Empresas y finanzas

Europe business activity falls

By Jonathan Cable and Darren Ennis

LONDON/BRUSSELS (Reuters) - Business activity in European countries fell again in March, but the pace of decline slowed as efforts to revive economies took hold and pessimism ebbed after a plan by G20 leaders to kickstart global recovery.

A test of the optimism that followed Thursday's agreement by world leaders on a $1.1 trillion (744.3 billion pound) deal to combat the crisis will come when U.S. unemployment data for March is released later on Friday.

The United States probably continued to bleed jobs at a rapid rate in March, likely pushing up the jobless rate to 8.5 percent.

White House spokesman Robert Gibbs warned on Friday the United States was likely to see another grim jobs report.

"I think it's safe to expect -- without having seen them -- that we'll see additional severe job cuts in America," he said.

U.S. futures pointed to a higher open on Friday, despite forecasts for gloomy jobs data.

Economists have started to see "green shoots" in the U.S. economy after a bleak few months, and the labour market, a lagging indicator, is likely to be one of the last places where an improvement is seen.

In the 16-country euro area, companies also continued to slash jobs to cut costs, driving the Markit Eurozone Composite PMI employment index to a new low of 40.3, down from February's 40.8, a survey showed on Friday.

The euro zone's dominant service sector contracted sharply again in March, but not as rapidly as in February, according to the survey.

"With the rate of decline easing in the final month of Q1, and confidence improving to the highest since Lehman's collapse, there are signs that we may be over the worst," said Chris Williamson at data provider Markit.

EXPECTATIONS

Services business expectations also jumped sharply to a six-month high in March, the survey showed.

France and Italy saw optimism for the year ahead hitting six-month highs while it also picked up to a three-month high in Spain.

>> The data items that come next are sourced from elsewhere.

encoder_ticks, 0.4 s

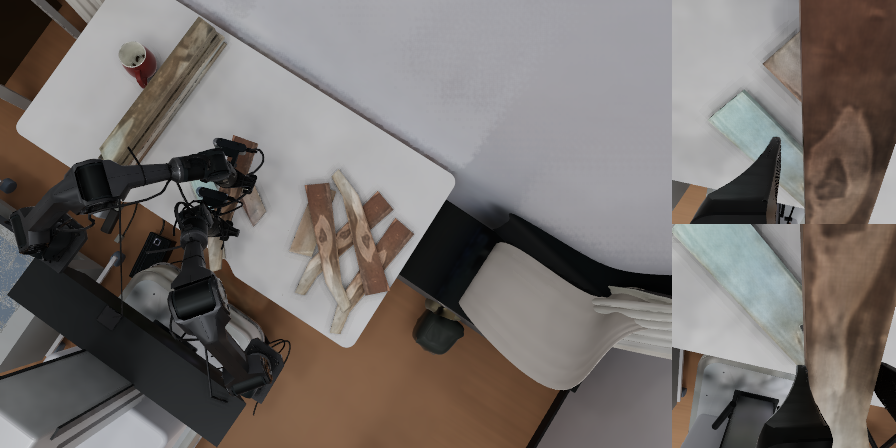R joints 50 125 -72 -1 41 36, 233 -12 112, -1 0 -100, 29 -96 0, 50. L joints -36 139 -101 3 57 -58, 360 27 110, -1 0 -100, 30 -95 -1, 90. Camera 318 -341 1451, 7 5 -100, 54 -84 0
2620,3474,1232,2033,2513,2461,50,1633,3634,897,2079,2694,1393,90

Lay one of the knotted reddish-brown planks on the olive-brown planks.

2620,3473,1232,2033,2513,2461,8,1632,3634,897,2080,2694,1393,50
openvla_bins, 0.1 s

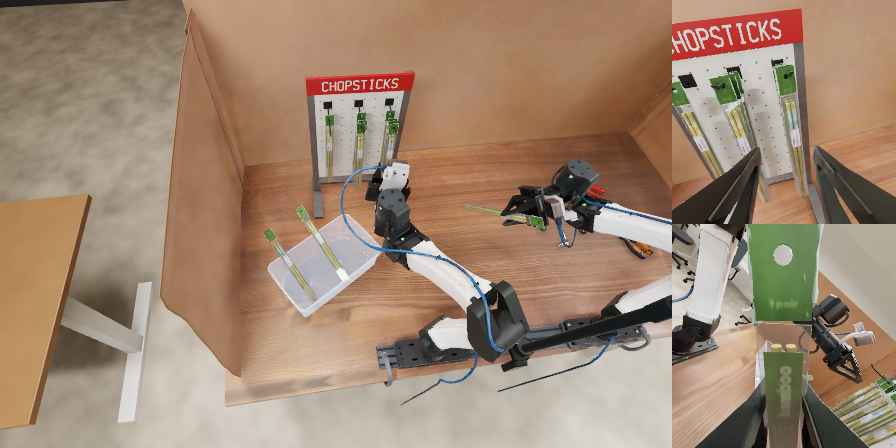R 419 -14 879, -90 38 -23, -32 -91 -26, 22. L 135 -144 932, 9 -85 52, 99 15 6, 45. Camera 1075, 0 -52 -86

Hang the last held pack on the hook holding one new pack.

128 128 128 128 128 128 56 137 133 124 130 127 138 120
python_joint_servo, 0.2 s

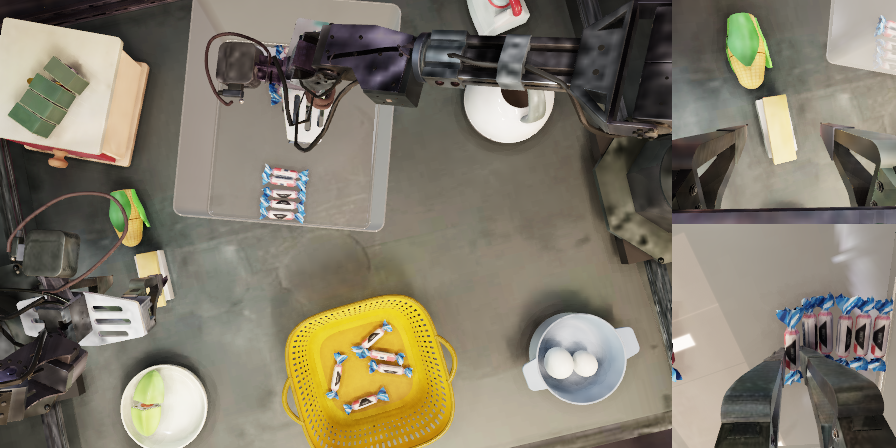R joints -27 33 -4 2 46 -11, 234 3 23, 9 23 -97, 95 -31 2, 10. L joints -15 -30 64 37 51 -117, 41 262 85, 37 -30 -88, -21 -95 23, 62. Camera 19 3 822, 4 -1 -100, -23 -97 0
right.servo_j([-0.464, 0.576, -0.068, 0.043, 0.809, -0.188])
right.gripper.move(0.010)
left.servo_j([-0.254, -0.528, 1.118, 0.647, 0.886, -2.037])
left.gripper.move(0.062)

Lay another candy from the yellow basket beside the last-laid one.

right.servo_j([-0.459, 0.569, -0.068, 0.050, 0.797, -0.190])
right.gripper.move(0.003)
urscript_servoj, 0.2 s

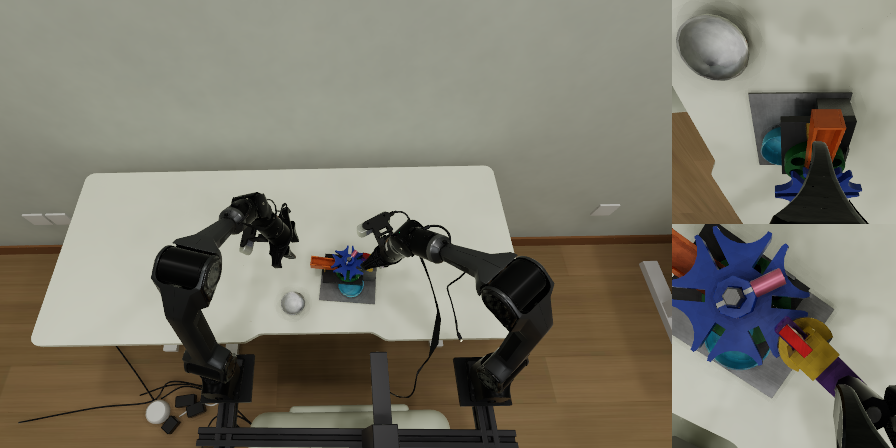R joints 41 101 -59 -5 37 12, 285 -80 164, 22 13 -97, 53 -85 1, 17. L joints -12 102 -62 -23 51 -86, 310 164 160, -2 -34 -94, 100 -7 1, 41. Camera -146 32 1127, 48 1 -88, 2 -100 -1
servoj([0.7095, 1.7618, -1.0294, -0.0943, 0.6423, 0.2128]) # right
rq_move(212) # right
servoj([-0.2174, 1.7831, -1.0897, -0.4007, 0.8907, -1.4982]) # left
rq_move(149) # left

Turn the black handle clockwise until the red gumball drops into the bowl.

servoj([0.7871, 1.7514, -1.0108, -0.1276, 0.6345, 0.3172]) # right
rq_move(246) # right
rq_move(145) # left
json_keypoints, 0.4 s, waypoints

But German companies remained downbeat on the 12-month outlook, growing more pessimistic.

"Overall, pretty optimistic that the euro area economy's recovery is closer and we can start to argue that the recovery will take place by the beginning of next year," Silvio Peruzzo at RBS said.

European Central Bank Governing Council member Nout Wellink also saw the chance of a pickup, in 2010. Traders cited anxiety ahead of the U.S. jobs data.

Asian stocks rose for a fourth straight day as perceptions of a coordinated global policy response grew after the G20 summit.

The leaders of the world's richest and biggest economies, which account for more than 80 percent of world trade, also agreed to tighten rules on tax havens, hedge funds and credit rating agencies.

The measures agreed would raise world output by 4 percent by the end of 2010, they said, although they were hazy on the amount of stimulus spending to date, with estimates ranging between $2 trillion and $5 trillion.

World Trade Organisation head Pascal Lamy welcomed G20 consensus to avoid protectionism and an agreement to support global trade flow.

"It is a very positive response," Lamy said. "Implementation now is something we will be watching."